If laws were to cover every imaginable situation, they would be huge. Some already are... you have a whole bureaucracy working to understand them.

That's why you often hear about the "spirit of the law" where humans know pretty well what the legislator is trying to accomplish, even though it's not fully codified in subsequent rules.



This is simply not true. Laws can be written exceptionally clearly, and very often are.

And the "spirit of the law" is a fallacy, which your sentence exposes when you write:

> "the legislator is trying to accomplish"

Because yes, there is absolutely intent with a single legislator. But there is no such thing as intent or spirit for a legislature (or committee). A legislature can pass a law, say 51 to 49, where every one of the 51 majority legislators has a different intent for passing it. And this isn't even the exception, it's the norm -- laws are hashed out in subcommittees as inelegant compromises because each legislator wants a different thing out of it.

Legislation that gets passed has no "intent" and no, humans don't know "pretty well" what was trying to be accomplished, because it's a compromise between competing wings/individuals of a party or coalition, and the only "intent" that they could decide on was what got written in the law, and nothing else.

Again, the "spirit of the law" is a fallacy. It's an illusion people would like to believe, but it doesn't exist.


> Again, the "spirit of the law" is a fallacy. It's an illusion people would like to believe, but it doesn't exist.

You might want to tell that to multiple judges who rule daily on the spirit of the law.

TBH, I don't think that you know how the law works better than judges and magistrates do.

You know what a loophole is, right?


> TBH, I don't think that you know how the law works better than judges and magistrates do.

TBH, I don't think you do either, but I also know that kind of argument isn't useful here on HN.

> You know what a loophole is, right?

Yes, it's a layman's term that has no real legal meaning, and exists only in the eye of the beholder.
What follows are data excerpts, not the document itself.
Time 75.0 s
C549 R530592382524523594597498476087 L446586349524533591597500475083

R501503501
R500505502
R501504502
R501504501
What one person calls a tax loophole, another person recognizes as policy that a subset of legislators ensured existed in a bill.

You think tax loopholes are there by accident?
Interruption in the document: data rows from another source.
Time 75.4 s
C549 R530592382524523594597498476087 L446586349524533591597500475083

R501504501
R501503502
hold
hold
> You might want to tell that to multiple judges who rule daily on the spirit of the law.

It’s not a judge ruling on a case that is sending this letter to Apple.


Your position is one of many.


It seems like a pretty gross oversight to not specify charging speeds if the government truly cares about it to the point they plan to take legal action against companies who fail to correctly read the minds of legislators.